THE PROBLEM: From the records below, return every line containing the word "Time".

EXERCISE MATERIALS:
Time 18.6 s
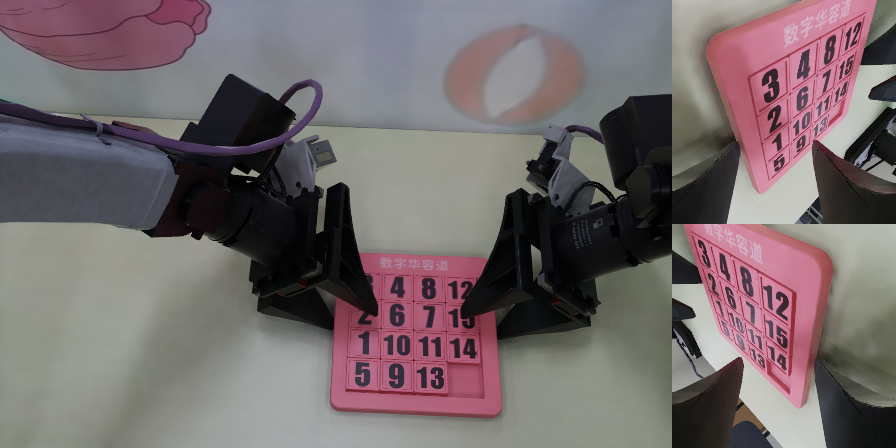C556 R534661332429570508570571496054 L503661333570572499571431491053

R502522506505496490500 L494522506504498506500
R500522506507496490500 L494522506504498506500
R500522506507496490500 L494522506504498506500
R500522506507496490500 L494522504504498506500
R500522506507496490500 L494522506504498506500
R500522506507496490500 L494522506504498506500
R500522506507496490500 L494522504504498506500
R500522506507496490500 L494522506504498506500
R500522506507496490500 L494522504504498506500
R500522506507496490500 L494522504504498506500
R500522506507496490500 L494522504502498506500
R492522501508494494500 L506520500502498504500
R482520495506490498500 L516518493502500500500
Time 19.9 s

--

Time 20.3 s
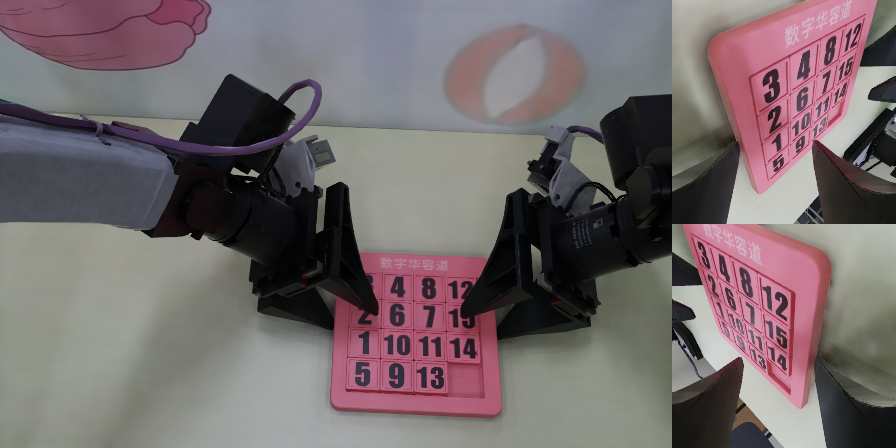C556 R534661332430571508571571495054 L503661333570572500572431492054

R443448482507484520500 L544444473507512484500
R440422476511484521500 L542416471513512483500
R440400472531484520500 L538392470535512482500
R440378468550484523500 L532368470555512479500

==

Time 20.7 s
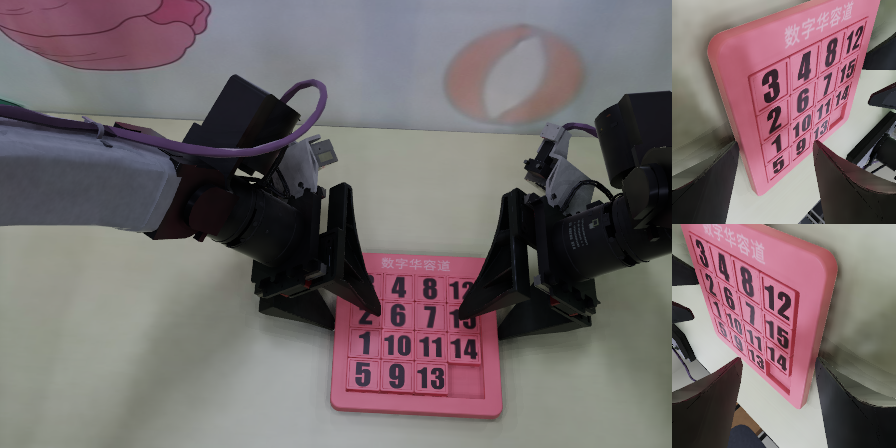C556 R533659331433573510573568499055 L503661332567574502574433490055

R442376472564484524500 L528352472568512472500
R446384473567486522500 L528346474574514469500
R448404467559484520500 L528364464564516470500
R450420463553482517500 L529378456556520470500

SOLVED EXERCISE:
Time 18.6 s
Time 19.9 s
Time 20.3 s
Time 20.7 s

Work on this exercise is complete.